In this project, WDBC data set is being utilized to classify breast cancer by utilizing two well-known ML frameworks - ANN and DL. In the proposed classifiers, feature selections are done to remove statistical features from the data set and comparison between the models is given dependent on their performance to determine the most appropriate methodology for conclusion. In ANN, label encoder is utilized, according to which the levels of categorical features are encoded into numeric values of 0 and 1. In DT, three strategies for feature scaling is applied to the data set for statistical scaling of features.

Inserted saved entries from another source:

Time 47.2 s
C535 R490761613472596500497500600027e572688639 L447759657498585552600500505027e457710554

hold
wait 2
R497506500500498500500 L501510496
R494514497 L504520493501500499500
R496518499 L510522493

In this two calculations, ANN outperformed DT by accomplishing accuracy of 98.55%. We utilized feature extraction technique to improve the prediction performance and ensure faster predictions. Also, in ANN, RMSprop optimizer is being used in place of traditional Adam optimizer which provides a greater learning rate and allows the algorithm to take greater strides in the horizontal direction converging faster. Future work can be coordinated towards forming the chosen approach into a likely practical strategy for supporting and helping specialists with brisk assessment in diagnosing breast cancer.